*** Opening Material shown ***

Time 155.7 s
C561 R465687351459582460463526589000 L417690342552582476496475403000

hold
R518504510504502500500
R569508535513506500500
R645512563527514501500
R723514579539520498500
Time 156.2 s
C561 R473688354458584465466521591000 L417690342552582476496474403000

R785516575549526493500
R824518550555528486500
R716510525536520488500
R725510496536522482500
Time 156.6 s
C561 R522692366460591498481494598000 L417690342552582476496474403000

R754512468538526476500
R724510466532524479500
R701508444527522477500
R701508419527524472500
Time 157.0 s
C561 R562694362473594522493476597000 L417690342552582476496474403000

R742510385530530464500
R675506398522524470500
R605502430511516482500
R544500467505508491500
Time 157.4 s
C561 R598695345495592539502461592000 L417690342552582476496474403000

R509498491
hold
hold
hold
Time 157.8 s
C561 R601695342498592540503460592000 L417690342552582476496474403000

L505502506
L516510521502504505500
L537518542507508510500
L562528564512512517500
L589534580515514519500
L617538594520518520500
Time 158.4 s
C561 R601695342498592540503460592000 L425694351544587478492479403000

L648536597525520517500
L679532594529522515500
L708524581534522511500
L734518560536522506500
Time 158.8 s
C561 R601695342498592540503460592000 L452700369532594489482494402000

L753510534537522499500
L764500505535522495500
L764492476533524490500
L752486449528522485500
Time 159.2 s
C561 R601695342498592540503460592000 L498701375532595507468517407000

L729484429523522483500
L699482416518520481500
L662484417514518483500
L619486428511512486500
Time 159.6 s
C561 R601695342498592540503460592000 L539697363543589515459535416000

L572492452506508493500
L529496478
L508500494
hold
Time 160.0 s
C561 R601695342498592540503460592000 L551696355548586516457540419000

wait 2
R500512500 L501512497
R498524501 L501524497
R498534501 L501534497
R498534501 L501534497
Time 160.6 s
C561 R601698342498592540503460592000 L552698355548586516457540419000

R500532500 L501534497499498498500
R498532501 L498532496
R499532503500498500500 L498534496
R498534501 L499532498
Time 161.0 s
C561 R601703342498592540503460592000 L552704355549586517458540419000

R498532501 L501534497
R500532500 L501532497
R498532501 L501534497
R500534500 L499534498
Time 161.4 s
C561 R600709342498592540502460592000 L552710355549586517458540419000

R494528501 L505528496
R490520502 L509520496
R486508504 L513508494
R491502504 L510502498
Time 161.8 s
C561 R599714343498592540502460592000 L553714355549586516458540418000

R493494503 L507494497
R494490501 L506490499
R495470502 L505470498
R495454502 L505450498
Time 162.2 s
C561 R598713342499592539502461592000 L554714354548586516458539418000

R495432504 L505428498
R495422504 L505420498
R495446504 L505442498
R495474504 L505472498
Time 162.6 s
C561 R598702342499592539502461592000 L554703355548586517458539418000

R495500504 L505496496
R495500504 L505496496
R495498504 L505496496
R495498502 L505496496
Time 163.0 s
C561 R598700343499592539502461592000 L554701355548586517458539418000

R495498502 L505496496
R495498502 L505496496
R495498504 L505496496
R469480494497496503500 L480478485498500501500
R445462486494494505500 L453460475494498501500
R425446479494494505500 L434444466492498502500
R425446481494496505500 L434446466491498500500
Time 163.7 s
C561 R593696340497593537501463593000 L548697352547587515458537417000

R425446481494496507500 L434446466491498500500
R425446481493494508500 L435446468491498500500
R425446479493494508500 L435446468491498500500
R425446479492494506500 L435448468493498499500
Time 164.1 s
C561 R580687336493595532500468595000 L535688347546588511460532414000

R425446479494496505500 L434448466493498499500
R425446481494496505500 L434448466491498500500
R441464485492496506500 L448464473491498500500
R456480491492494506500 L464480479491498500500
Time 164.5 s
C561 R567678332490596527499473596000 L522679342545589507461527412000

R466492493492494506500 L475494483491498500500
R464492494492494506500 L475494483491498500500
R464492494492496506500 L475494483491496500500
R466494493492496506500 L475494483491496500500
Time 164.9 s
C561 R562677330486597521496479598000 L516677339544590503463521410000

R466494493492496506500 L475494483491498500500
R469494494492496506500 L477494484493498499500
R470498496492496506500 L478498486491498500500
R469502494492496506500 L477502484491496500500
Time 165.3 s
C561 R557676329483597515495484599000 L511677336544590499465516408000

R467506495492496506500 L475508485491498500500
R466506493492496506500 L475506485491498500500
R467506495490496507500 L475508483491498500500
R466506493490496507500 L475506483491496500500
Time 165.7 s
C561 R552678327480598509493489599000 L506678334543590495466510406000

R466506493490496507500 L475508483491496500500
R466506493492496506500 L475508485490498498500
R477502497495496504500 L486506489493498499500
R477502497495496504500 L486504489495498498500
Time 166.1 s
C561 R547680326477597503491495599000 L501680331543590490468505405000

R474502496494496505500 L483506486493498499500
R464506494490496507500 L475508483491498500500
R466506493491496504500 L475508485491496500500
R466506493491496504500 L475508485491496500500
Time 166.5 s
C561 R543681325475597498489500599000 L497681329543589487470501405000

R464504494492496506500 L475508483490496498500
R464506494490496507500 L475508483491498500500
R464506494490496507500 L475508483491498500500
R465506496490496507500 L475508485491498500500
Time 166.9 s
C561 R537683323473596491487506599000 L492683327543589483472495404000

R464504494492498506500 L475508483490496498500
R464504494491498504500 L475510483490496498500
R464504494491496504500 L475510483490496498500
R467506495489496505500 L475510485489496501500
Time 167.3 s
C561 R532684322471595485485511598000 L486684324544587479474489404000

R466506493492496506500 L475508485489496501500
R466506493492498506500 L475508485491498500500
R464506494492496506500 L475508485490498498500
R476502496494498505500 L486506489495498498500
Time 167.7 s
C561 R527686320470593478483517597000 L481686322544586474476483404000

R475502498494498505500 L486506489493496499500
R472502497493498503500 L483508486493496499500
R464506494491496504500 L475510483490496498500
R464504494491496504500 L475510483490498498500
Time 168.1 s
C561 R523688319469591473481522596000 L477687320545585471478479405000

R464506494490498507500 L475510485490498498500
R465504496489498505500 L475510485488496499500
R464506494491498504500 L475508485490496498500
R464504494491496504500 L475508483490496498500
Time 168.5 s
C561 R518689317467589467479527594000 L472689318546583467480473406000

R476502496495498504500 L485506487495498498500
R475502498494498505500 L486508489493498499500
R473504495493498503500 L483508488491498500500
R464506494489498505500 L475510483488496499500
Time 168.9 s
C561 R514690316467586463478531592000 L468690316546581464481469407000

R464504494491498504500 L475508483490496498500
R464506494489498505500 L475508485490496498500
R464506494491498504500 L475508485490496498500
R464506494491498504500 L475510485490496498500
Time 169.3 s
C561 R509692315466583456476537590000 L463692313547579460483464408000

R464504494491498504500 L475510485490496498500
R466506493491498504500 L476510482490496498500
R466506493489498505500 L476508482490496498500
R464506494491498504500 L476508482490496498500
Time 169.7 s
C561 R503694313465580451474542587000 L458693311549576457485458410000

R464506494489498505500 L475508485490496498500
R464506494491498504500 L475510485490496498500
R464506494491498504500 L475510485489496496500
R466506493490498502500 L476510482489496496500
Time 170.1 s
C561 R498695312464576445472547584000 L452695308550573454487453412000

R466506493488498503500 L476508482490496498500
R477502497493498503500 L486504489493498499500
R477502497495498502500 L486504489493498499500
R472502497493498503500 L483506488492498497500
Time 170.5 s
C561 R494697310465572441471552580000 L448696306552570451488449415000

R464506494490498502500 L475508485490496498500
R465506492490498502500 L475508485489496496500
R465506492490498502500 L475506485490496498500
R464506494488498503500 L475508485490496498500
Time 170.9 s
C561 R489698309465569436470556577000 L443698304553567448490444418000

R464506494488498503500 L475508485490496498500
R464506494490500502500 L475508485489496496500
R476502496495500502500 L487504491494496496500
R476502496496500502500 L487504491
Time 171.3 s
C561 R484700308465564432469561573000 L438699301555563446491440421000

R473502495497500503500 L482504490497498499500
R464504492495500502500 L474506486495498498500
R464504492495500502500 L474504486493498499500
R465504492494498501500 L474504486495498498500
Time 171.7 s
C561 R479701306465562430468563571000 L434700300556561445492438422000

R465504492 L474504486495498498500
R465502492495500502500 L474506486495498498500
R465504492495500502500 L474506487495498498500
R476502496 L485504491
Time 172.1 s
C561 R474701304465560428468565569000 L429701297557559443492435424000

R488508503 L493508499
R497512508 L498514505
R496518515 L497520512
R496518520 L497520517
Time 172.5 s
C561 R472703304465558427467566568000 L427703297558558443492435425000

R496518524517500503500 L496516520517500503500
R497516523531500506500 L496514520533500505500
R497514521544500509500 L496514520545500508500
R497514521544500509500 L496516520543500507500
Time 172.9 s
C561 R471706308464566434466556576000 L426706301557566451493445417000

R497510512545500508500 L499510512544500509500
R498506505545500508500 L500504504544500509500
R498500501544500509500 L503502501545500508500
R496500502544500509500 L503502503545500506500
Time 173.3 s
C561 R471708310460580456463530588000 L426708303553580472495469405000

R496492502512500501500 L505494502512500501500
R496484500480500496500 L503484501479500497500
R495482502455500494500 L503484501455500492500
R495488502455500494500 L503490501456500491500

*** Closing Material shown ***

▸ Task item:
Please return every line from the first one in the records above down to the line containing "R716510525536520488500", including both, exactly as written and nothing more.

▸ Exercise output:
Time 155.7 s
C561 R465687351459582460463526589000 L417690342552582476496475403000

hold
R518504510504502500500
R569508535513506500500
R645512563527514501500
R723514579539520498500
Time 156.2 s
C561 R473688354458584465466521591000 L417690342552582476496474403000

R785516575549526493500
R824518550555528486500
R716510525536520488500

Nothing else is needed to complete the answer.